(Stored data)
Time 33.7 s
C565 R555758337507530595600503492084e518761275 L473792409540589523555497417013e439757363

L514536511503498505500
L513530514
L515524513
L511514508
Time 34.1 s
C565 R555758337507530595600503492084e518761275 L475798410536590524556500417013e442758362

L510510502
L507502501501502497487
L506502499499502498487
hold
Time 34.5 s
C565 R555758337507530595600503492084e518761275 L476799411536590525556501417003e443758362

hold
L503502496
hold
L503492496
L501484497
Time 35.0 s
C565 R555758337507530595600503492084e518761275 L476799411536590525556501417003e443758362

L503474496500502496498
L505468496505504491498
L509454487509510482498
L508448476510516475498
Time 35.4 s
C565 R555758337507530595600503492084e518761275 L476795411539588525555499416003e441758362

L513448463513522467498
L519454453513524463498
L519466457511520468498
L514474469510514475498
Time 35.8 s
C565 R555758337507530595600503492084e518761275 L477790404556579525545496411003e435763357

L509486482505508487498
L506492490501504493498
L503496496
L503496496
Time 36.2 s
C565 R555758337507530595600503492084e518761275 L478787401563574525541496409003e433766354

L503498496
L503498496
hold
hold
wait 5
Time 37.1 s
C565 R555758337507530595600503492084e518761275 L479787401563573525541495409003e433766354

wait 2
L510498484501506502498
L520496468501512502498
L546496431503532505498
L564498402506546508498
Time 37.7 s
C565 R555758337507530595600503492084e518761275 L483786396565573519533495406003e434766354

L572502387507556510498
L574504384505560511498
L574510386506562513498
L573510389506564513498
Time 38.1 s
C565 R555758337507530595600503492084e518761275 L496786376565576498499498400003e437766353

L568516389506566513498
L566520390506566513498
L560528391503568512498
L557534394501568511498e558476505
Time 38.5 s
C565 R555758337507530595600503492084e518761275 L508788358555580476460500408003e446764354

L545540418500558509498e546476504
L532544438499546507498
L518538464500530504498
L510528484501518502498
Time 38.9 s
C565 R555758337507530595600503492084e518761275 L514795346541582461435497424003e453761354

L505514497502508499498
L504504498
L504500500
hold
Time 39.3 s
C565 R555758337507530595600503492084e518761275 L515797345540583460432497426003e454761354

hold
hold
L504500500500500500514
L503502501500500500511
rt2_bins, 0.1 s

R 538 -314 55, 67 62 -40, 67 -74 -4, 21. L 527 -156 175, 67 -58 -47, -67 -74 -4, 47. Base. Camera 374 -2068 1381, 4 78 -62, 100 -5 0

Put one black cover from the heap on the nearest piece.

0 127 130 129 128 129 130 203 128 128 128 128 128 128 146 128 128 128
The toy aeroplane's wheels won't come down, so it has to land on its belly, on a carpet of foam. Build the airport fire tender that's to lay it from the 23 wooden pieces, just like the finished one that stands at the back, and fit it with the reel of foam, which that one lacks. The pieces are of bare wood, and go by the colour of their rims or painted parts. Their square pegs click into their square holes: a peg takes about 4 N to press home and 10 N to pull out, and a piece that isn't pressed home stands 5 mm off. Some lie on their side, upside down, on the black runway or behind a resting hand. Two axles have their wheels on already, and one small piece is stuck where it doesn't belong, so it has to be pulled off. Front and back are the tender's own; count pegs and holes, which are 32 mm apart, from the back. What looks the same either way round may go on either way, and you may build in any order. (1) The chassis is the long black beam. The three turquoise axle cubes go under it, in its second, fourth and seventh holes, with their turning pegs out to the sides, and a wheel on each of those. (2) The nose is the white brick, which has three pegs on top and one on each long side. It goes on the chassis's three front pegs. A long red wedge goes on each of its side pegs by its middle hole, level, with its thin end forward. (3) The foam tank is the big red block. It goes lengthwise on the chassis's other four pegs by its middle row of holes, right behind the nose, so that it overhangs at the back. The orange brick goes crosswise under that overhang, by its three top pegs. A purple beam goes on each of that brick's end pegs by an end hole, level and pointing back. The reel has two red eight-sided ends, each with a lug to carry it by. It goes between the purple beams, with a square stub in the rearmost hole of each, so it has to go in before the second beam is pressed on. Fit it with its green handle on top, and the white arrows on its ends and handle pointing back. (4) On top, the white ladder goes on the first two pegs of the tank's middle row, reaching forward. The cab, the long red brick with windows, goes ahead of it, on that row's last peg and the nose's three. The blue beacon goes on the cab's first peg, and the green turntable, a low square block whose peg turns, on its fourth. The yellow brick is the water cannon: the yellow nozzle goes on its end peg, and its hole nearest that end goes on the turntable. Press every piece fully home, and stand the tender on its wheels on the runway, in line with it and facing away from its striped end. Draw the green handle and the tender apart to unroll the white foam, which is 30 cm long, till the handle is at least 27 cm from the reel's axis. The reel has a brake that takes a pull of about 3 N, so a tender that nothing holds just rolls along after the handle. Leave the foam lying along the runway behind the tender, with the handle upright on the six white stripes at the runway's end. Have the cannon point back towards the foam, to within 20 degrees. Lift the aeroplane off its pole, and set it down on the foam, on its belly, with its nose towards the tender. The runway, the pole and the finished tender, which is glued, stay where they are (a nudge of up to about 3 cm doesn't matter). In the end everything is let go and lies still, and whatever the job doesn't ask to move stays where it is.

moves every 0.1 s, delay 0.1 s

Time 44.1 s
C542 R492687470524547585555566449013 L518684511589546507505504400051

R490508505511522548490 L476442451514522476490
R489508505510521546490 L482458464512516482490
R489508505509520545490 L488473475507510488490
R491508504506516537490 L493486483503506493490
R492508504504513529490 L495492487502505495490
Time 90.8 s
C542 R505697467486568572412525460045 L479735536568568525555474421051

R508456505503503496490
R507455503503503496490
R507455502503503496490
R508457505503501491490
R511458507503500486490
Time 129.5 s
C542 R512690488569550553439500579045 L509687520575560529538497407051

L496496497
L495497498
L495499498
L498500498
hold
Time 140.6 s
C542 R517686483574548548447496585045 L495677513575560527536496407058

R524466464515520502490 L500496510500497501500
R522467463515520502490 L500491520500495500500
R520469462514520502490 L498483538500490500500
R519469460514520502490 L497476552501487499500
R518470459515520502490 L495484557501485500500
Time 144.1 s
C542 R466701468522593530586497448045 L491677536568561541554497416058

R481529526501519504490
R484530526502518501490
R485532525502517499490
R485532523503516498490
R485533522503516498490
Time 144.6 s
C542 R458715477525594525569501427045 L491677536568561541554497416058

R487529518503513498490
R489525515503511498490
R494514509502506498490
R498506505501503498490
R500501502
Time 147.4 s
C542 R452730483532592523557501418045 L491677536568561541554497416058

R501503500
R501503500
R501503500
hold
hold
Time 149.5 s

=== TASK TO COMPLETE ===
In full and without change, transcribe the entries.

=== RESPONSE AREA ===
Time 33.7 s
C565 R555758337507530595600503492084e518761275 L473792409540589523555497417013e439757363

L514536511503498505500
L513530514
L515524513
L511514508
Time 34.1 s
C565 R555758337507530595600503492084e518761275 L475798410536590524556500417013e442758362

L510510502
L507502501501502497487
L506502499499502498487
hold
Time 34.5 s
C565 R555758337507530595600503492084e518761275 L476799411536590525556501417003e443758362

hold
L503502496
hold
L503492496
L501484497
Time 35.0 s
C565 R555758337507530595600503492084e518761275 L476799411536590525556501417003e443758362

L503474496500502496498
L505468496505504491498
L509454487509510482498
L508448476510516475498
Time 35.4 s
C565 R555758337507530595600503492084e518761275 L476795411539588525555499416003e441758362

L513448463513522467498
L519454453513524463498
L519466457511520468498
L514474469510514475498
Time 35.8 s
C565 R555758337507530595600503492084e518761275 L477790404556579525545496411003e435763357

L509486482505508487498
L506492490501504493498
L503496496
L503496496
Time 36.2 s
C565 R555758337507530595600503492084e518761275 L478787401563574525541496409003e433766354

L503498496
L503498496
hold
hold
wait 5
Time 37.1 s
C565 R555758337507530595600503492084e518761275 L479787401563573525541495409003e433766354

wait 2
L510498484501506502498
L520496468501512502498
L546496431503532505498
L564498402506546508498
Time 37.7 s
C565 R555758337507530595600503492084e518761275 L483786396565573519533495406003e434766354

L572502387507556510498
L574504384505560511498
L574510386506562513498
L573510389506564513498
Time 38.1 s
C565 R555758337507530595600503492084e518761275 L496786376565576498499498400003e437766353

L568516389506566513498
L566520390506566513498
L560528391503568512498
L557534394501568511498e558476505
Time 38.5 s
C565 R555758337507530595600503492084e518761275 L508788358555580476460500408003e446764354

L545540418500558509498e546476504
L532544438499546507498
L518538464500530504498
L510528484501518502498
Time 38.9 s
C565 R555758337507530595600503492084e518761275 L514795346541582461435497424003e453761354

L505514497502508499498
L504504498
L504500500
hold
Time 39.3 s
C565 R555758337507530595600503492084e518761275 L515797345540583460432497426003e454761354

hold
hold
L504500500500500500514
L503502501500500500511
rt2_bins, 0.1 s

R 538 -314 55, 67 62 -40, 67 -74 -4, 21. L 527 -156 175, 67 -58 -47, -67 -74 -4, 47. Base. Camera 374 -2068 1381, 4 78 -62, 100 -5 0

Put one black cover from the heap on the nearest piece.

0 127 130 129 128 129 130 203 128 128 128 128 128 128 146 128 128 128
The toy aeroplane's wheels won't come down, so it has to land on its belly, on a carpet of foam. Build the airport fire tender that's to lay it from the 23 wooden pieces, just like the finished one that stands at the back, and fit it with the reel of foam, which that one lacks. The pieces are of bare wood, and go by the colour of their rims or painted parts. Their square pegs click into their square holes: a peg takes about 4 N to press home and 10 N to pull out, and a piece that isn't pressed home stands 5 mm off. Some lie on their side, upside down, on the black runway or behind a resting hand. Two axles have their wheels on already, and one small piece is stuck where it doesn't belong, so it has to be pulled off. Front and back are the tender's own; count pegs and holes, which are 32 mm apart, from the back. What looks the same either way round may go on either way, and you may build in any order. (1) The chassis is the long black beam. The three turquoise axle cubes go under it, in its second, fourth and seventh holes, with their turning pegs out to the sides, and a wheel on each of those. (2) The nose is the white brick, which has three pegs on top and one on each long side. It goes on the chassis's three front pegs. A long red wedge goes on each of its side pegs by its middle hole, level, with its thin end forward. (3) The foam tank is the big red block. It goes lengthwise on the chassis's other four pegs by its middle row of holes, right behind the nose, so that it overhangs at the back. The orange brick goes crosswise under that overhang, by its three top pegs. A purple beam goes on each of that brick's end pegs by an end hole, level and pointing back. The reel has two red eight-sided ends, each with a lug to carry it by. It goes between the purple beams, with a square stub in the rearmost hole of each, so it has to go in before the second beam is pressed on. Fit it with its green handle on top, and the white arrows on its ends and handle pointing back. (4) On top, the white ladder goes on the first two pegs of the tank's middle row, reaching forward. The cab, the long red brick with windows, goes ahead of it, on that row's last peg and the nose's three. The blue beacon goes on the cab's first peg, and the green turntable, a low square block whose peg turns, on its fourth. The yellow brick is the water cannon: the yellow nozzle goes on its end peg, and its hole nearest that end goes on the turntable. Press every piece fully home, and stand the tender on its wheels on the runway, in line with it and facing away from its striped end. Draw the green handle and the tender apart to unroll the white foam, which is 30 cm long, till the handle is at least 27 cm from the reel's axis. The reel has a brake that takes a pull of about 3 N, so a tender that nothing holds just rolls along after the handle. Leave the foam lying along the runway behind the tender, with the handle upright on the six white stripes at the runway's end. Have the cannon point back towards the foam, to within 20 degrees. Lift the aeroplane off its pole, and set it down on the foam, on its belly, with its nose towards the tender. The runway, the pole and the finished tender, which is glued, stay where they are (a nudge of up to about 3 cm doesn't matter). In the end everything is let go and lies still, and whatever the job doesn't ask to move stays where it is.

moves every 0.1 s, delay 0.1 s

Time 44.1 s
C542 R492687470524547585555566449013 L518684511589546507505504400051

R490508505511522548490 L476442451514522476490
R489508505510521546490 L482458464512516482490
R489508505509520545490 L488473475507510488490
R491508504506516537490 L493486483503506493490
R492508504504513529490 L495492487502505495490
Time 90.8 s
C542 R505697467486568572412525460045 L479735536568568525555474421051

R508456505503503496490
R507455503503503496490
R507455502503503496490
R508457505503501491490
R511458507503500486490
Time 129.5 s
C542 R512690488569550553439500579045 L509687520575560529538497407051

L496496497
L495497498
L495499498
L498500498
hold
Time 140.6 s
C542 R517686483574548548447496585045 L495677513575560527536496407058

R524466464515520502490 L500496510500497501500
R522467463515520502490 L500491520500495500500
R520469462514520502490 L498483538500490500500
R519469460514520502490 L497476552501487499500
R518470459515520502490 L495484557501485500500
Time 144.1 s
C542 R466701468522593530586497448045 L491677536568561541554497416058

R481529526501519504490
R484530526502518501490
R485532525502517499490
R485532523503516498490
R485533522503516498490
Time 144.6 s
C542 R458715477525594525569501427045 L491677536568561541554497416058

R487529518503513498490
R489525515503511498490
R494514509502506498490
R498506505501503498490
R500501502
Time 147.4 s
C542 R452730483532592523557501418045 L491677536568561541554497416058

R501503500
R501503500
R501503500
hold
hold
Time 149.5 s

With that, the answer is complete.